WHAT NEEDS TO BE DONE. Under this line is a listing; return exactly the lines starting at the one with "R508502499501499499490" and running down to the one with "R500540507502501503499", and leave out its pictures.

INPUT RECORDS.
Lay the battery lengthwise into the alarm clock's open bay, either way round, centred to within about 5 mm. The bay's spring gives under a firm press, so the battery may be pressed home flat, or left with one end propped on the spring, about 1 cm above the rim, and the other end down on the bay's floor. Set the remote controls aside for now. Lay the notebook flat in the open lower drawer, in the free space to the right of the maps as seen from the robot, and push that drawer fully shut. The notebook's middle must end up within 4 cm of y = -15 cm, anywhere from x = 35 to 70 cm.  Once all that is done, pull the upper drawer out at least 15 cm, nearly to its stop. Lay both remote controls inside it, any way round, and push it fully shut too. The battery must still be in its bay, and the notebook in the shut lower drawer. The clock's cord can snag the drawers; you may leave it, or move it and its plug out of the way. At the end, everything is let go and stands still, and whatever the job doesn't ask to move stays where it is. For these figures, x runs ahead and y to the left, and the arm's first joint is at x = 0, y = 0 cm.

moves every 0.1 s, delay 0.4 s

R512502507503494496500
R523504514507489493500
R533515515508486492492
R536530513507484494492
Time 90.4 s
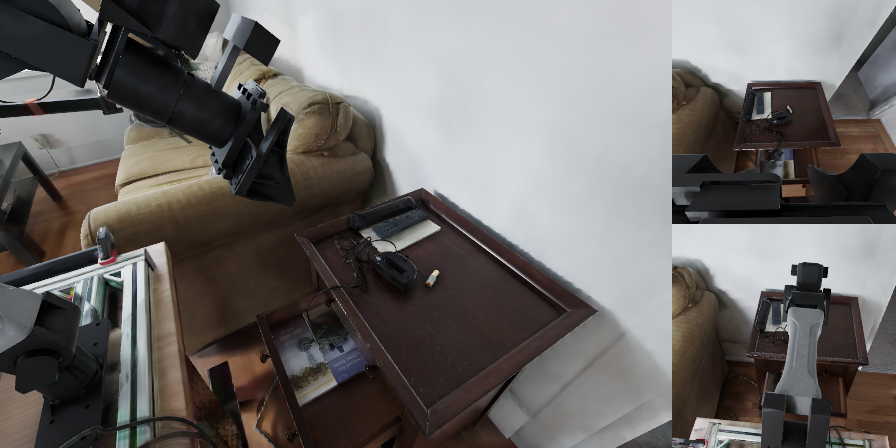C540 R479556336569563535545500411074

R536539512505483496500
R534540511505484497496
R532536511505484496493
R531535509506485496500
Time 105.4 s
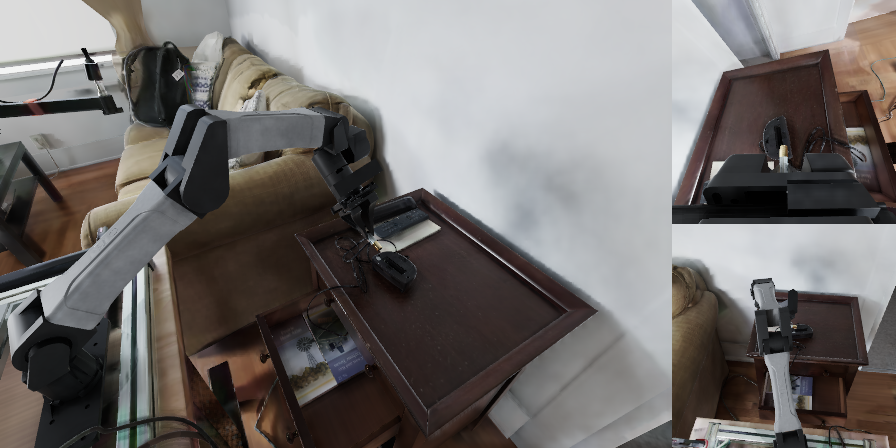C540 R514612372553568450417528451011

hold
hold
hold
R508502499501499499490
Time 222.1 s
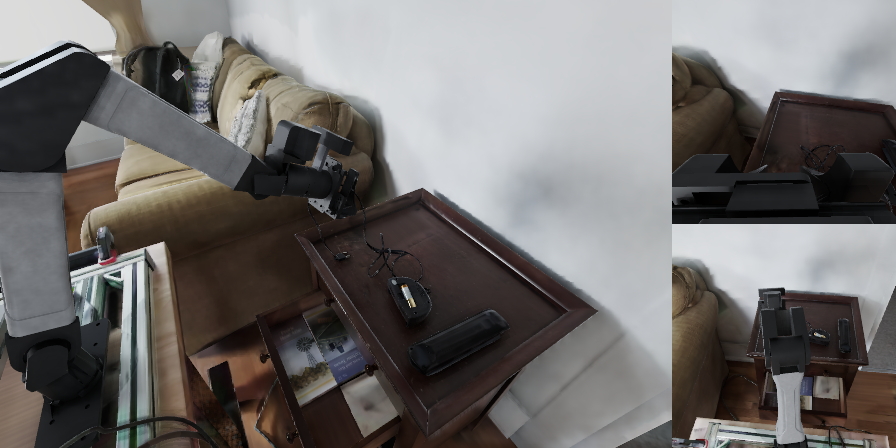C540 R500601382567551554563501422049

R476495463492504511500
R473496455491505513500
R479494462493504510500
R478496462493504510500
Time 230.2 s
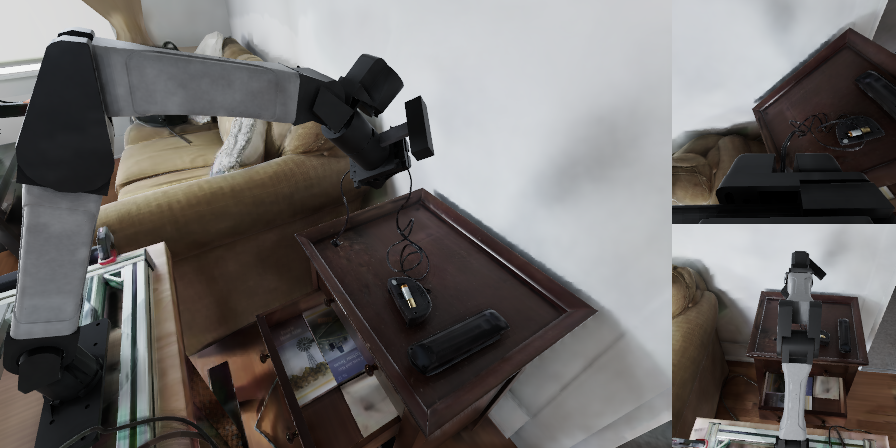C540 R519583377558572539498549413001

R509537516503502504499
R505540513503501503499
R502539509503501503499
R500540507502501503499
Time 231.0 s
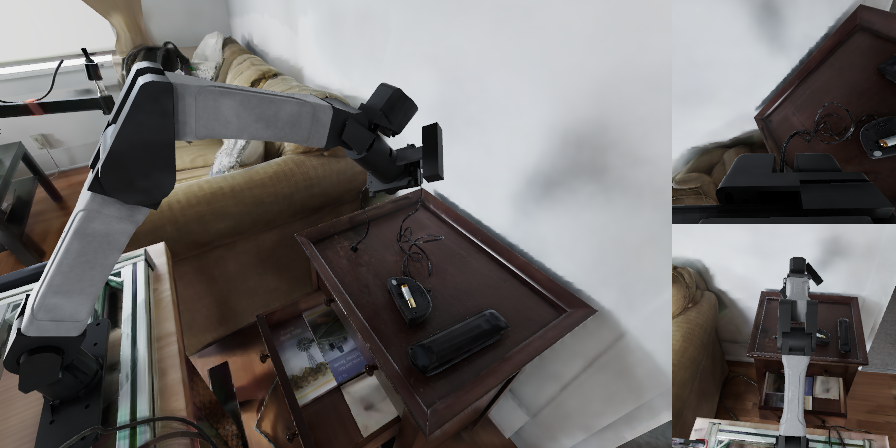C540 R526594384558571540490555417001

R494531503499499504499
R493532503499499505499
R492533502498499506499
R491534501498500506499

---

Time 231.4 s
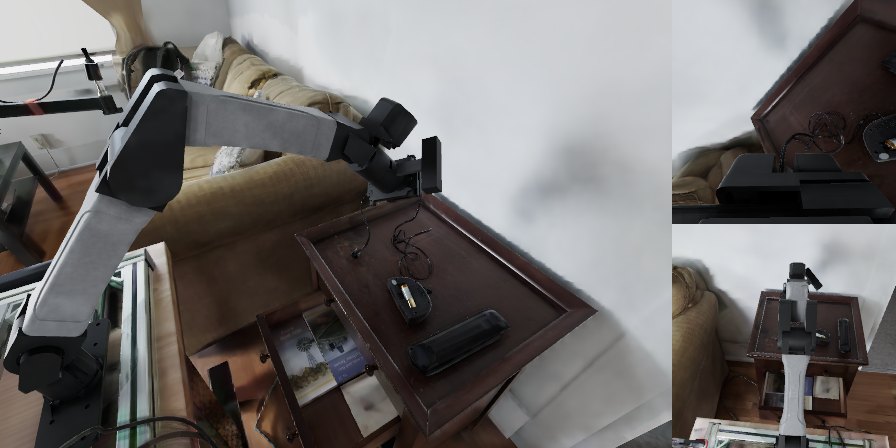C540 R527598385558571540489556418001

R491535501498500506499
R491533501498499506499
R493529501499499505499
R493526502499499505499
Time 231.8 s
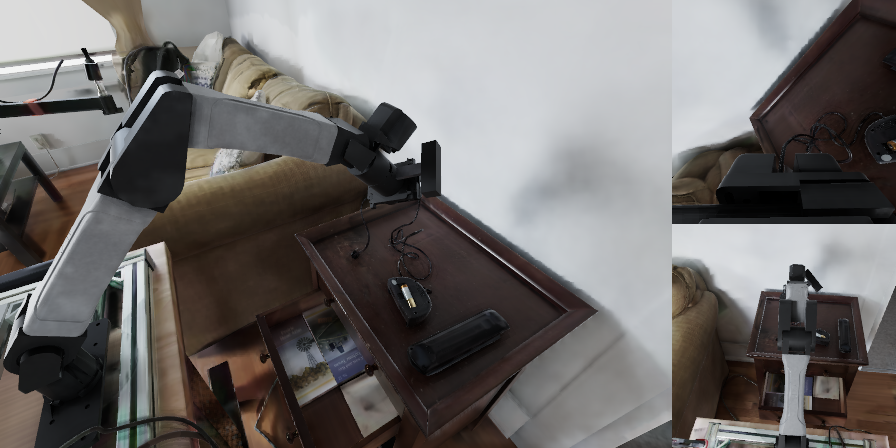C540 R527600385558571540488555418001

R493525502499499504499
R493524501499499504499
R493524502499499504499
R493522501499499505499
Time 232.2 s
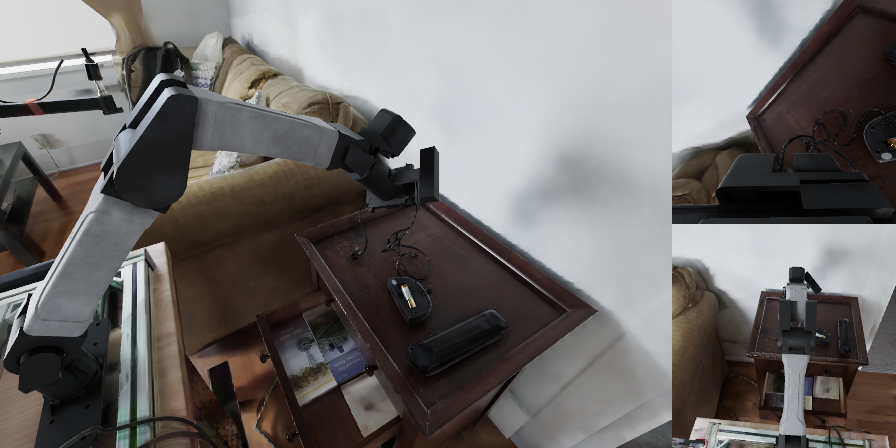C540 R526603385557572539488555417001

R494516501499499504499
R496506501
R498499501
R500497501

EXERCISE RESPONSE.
R508502499501499499490
Time 222.1 s
C540 R500601382567551554563501422049

R476495463492504511500
R473496455491505513500
R479494462493504510500
R478496462493504510500
Time 230.2 s
C540 R519583377558572539498549413001

R509537516503502504499
R505540513503501503499
R502539509503501503499
R500540507502501503499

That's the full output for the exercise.